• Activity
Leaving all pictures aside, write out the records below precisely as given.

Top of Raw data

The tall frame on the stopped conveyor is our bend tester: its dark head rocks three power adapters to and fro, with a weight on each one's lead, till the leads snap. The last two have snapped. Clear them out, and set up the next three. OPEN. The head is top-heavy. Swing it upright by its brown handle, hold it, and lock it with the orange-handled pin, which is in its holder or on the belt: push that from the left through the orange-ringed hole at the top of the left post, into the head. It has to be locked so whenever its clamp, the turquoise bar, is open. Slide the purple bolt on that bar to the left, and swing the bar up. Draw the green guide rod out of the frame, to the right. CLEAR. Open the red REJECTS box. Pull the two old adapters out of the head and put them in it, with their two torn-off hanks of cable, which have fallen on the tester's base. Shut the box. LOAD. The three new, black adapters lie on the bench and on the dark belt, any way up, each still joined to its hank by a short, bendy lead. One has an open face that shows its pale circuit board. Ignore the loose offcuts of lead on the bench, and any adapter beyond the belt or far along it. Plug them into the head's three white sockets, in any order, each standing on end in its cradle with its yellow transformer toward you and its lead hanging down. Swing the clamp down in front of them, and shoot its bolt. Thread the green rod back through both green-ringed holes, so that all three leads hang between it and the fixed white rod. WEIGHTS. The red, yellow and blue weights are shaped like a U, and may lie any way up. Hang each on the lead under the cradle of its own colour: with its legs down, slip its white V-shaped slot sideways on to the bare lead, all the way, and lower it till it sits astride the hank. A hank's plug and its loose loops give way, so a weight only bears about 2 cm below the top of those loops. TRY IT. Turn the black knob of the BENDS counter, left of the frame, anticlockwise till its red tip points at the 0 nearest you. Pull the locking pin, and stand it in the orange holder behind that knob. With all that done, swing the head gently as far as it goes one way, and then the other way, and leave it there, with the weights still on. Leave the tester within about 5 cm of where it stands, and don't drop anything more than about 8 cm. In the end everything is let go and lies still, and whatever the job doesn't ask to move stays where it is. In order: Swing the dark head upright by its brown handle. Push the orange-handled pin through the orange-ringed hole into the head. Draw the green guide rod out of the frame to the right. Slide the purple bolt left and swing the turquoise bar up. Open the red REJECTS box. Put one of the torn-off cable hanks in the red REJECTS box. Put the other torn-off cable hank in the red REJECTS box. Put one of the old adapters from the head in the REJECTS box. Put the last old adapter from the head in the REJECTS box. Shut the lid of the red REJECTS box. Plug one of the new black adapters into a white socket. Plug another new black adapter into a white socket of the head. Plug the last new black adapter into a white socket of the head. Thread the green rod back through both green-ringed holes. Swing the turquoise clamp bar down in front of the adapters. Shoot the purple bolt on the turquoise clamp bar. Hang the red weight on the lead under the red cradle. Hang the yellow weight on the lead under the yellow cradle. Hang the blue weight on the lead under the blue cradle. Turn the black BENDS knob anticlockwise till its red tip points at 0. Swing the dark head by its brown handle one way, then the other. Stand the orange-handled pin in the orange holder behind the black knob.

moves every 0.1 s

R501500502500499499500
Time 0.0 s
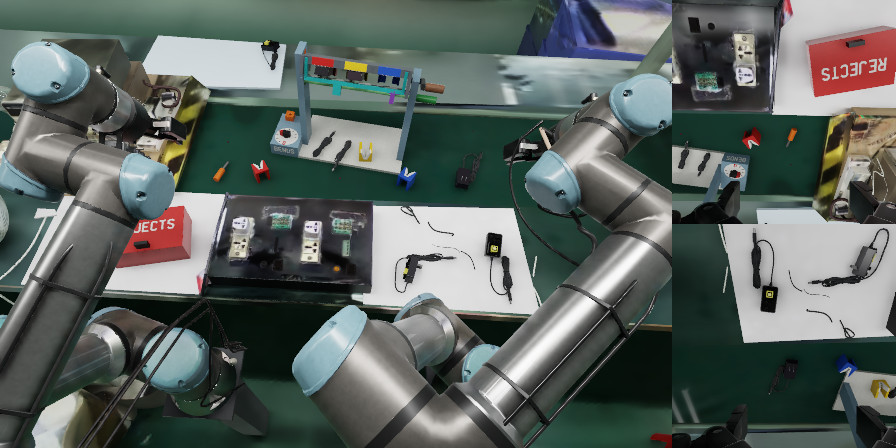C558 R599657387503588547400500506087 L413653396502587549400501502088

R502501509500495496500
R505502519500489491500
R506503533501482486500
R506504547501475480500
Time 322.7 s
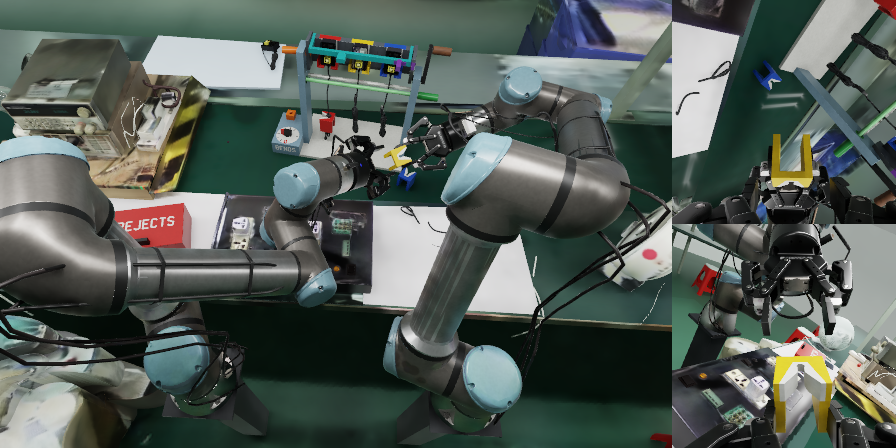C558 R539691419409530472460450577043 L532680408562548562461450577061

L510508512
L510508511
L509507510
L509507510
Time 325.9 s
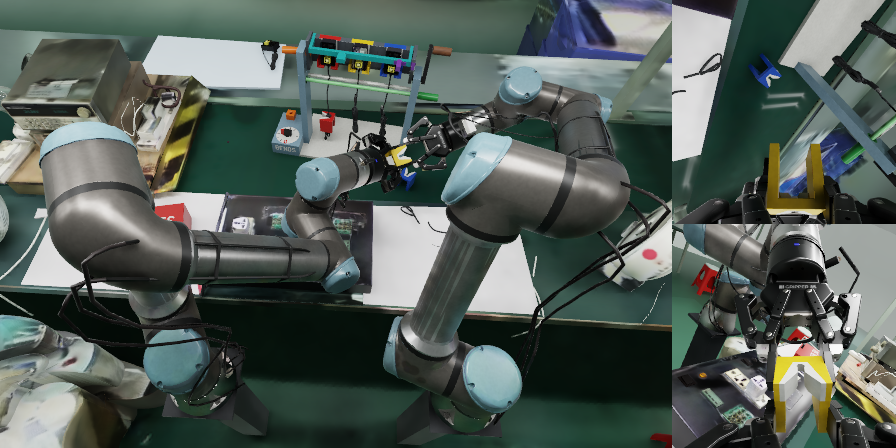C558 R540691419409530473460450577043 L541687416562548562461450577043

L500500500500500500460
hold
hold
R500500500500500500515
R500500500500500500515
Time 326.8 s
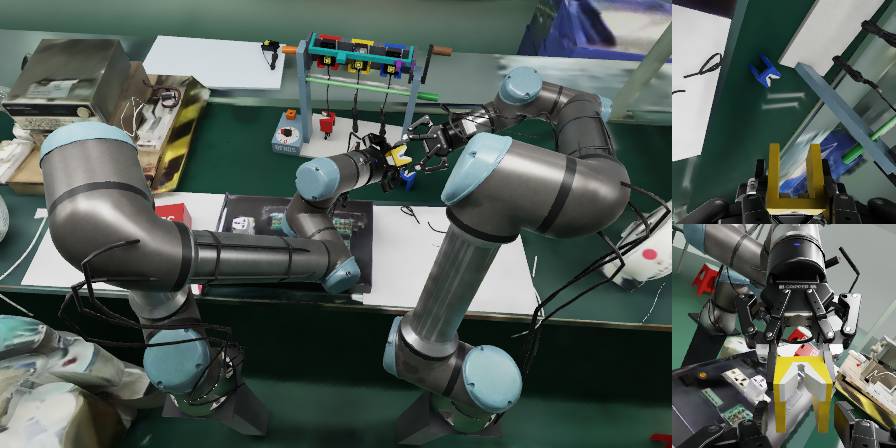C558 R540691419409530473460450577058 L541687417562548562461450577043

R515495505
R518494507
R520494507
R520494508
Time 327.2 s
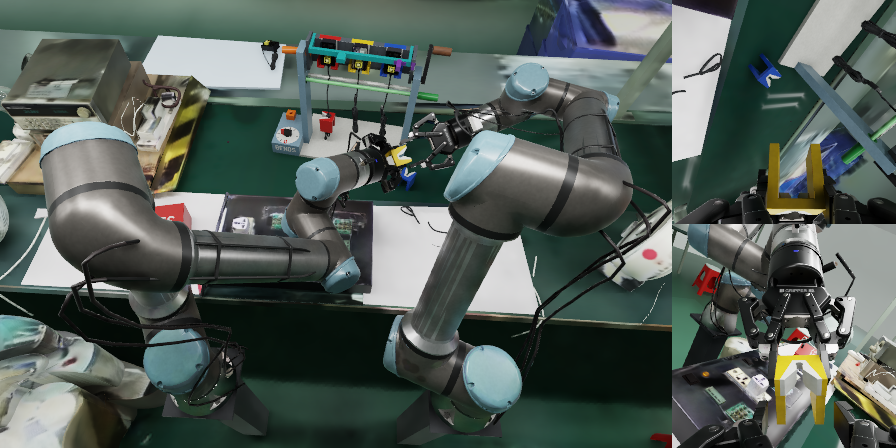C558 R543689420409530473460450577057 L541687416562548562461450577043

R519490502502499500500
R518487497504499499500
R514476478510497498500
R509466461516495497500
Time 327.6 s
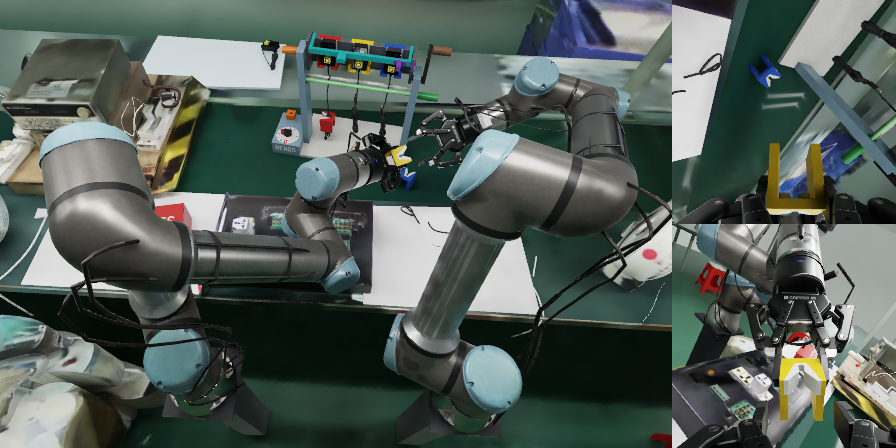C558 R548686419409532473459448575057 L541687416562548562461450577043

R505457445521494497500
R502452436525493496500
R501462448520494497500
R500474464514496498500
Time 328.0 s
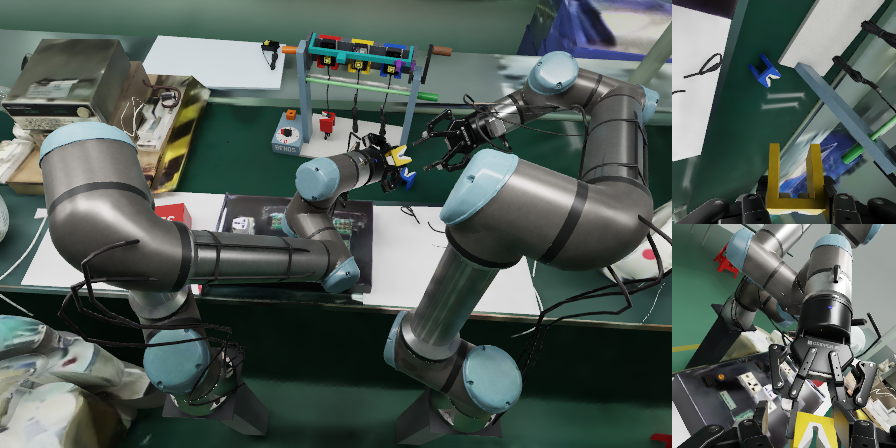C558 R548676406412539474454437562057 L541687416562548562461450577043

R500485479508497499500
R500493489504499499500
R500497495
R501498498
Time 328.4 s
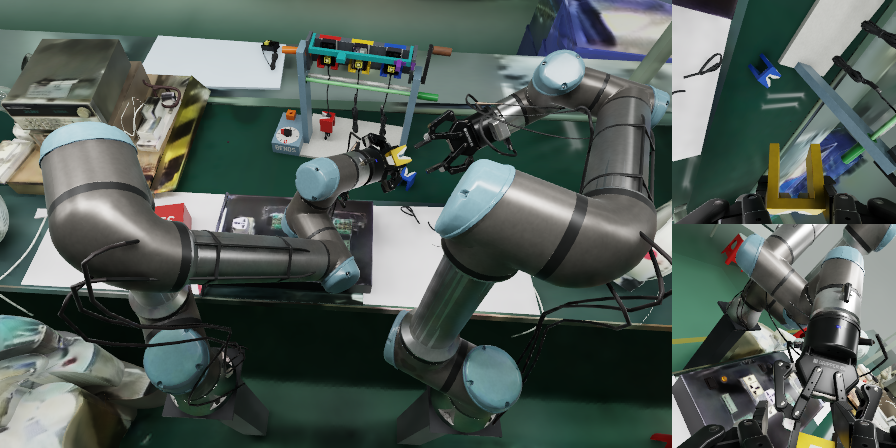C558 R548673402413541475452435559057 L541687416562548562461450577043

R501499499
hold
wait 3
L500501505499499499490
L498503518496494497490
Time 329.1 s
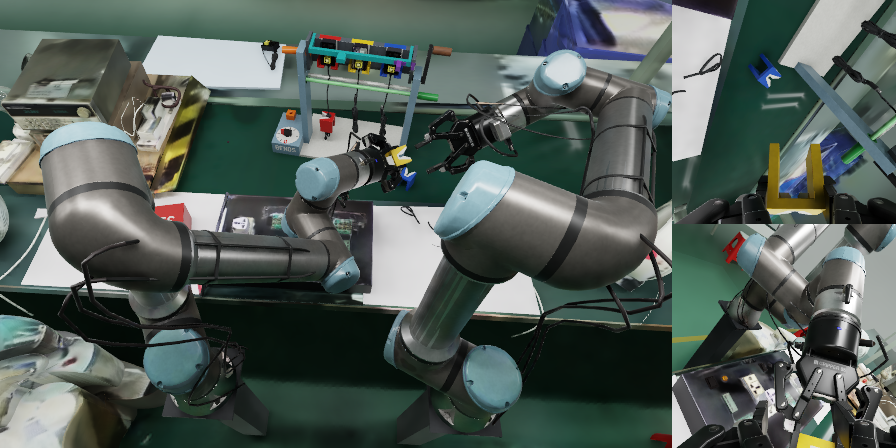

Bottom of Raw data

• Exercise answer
The tall frame on the stopped conveyor is our bend tester: its dark head rocks three power adapters to and fro, with a weight on each one's lead, till the leads snap. The last two have snapped. Clear them out, and set up the next three. OPEN. The head is top-heavy. Swing it upright by its brown handle, hold it, and lock it with the orange-handled pin, which is in its holder or on the belt: push that from the left through the orange-ringed hole at the top of the left post, into the head. It has to be locked so whenever its clamp, the turquoise bar, is open. Slide the purple bolt on that bar to the left, and swing the bar up. Draw the green guide rod out of the frame, to the right. CLEAR. Open the red REJECTS box. Pull the two old adapters out of the head and put them in it, with their two torn-off hanks of cable, which have fallen on the tester's base. Shut the box. LOAD. The three new, black adapters lie on the bench and on the dark belt, any way up, each still joined to its hank by a short, bendy lead. One has an open face that shows its pale circuit board. Ignore the loose offcuts of lead on the bench, and any adapter beyond the belt or far along it. Plug them into the head's three white sockets, in any order, each standing on end in its cradle with its yellow transformer toward you and its lead hanging down. Swing the clamp down in front of them, and shoot its bolt. Thread the green rod back through both green-ringed holes, so that all three leads hang between it and the fixed white rod. WEIGHTS. The red, yellow and blue weights are shaped like a U, and may lie any way up. Hang each on the lead under the cradle of its own colour: with its legs down, slip its white V-shaped slot sideways on to the bare lead, all the way, and lower it till it sits astride the hank. A hank's plug and its loose loops give way, so a weight only bears about 2 cm below the top of those loops. TRY IT. Turn the black knob of the BENDS counter, left of the frame, anticlockwise till its red tip points at the 0 nearest you. Pull the locking pin, and stand it in the orange holder behind that knob. With all that done, swing the head gently as far as it goes one way, and then the other way, and leave it there, with the weights still on. Leave the tester within about 5 cm of where it stands, and don't drop anything more than about 8 cm. In the end everything is let go and lies still, and whatever the job doesn't ask to move stays where it is. In order: Swing the dark head upright by its brown handle. Push the orange-handled pin through the orange-ringed hole into the head. Draw the green guide rod out of the frame to the right. Slide the purple bolt left and swing the turquoise bar up. Open the red REJECTS box. Put one of the torn-off cable hanks in the red REJECTS box. Put the other torn-off cable hank in the red REJECTS box. Put one of the old adapters from the head in the REJECTS box. Put the last old adapter from the head in the REJECTS box. Shut the lid of the red REJECTS box. Plug one of the new black adapters into a white socket. Plug another new black adapter into a white socket of the head. Plug the last new black adapter into a white socket of the head. Thread the green rod back through both green-ringed holes. Swing the turquoise clamp bar down in front of the adapters. Shoot the purple bolt on the turquoise clamp bar. Hang the red weight on the lead under the red cradle. Hang the yellow weight on the lead under the yellow cradle. Hang the blue weight on the lead under the blue cradle. Turn the black BENDS knob anticlockwise till its red tip points at 0. Swing the dark head by its brown handle one way, then the other. Stand the orange-handled pin in the orange holder behind the black knob.

moves every 0.1 s

R501500502500499499500
Time 0.0 s
C558 R599657387503588547400500506087 L413653396502587549400501502088

R502501509500495496500
R505502519500489491500
R506503533501482486500
R506504547501475480500
Time 322.7 s
C558 R539691419409530472460450577043 L532680408562548562461450577061

L510508512
L510508511
L509507510
L509507510
Time 325.9 s
C558 R540691419409530473460450577043 L541687416562548562461450577043

L500500500500500500460
hold
hold
R500500500500500500515
R500500500500500500515
Time 326.8 s
C558 R540691419409530473460450577058 L541687417562548562461450577043

R515495505
R518494507
R520494507
R520494508
Time 327.2 s
C558 R543689420409530473460450577057 L541687416562548562461450577043

R519490502502499500500
R518487497504499499500
R514476478510497498500
R509466461516495497500
Time 327.6 s
C558 R548686419409532473459448575057 L541687416562548562461450577043

R505457445521494497500
R502452436525493496500
R501462448520494497500
R500474464514496498500
Time 328.0 s
C558 R548676406412539474454437562057 L541687416562548562461450577043

R500485479508497499500
R500493489504499499500
R500497495
R501498498
Time 328.4 s
C558 R548673402413541475452435559057 L541687416562548562461450577043

R501499499
hold
wait 3
L500501505499499499490
L498503518496494497490
Time 329.1 s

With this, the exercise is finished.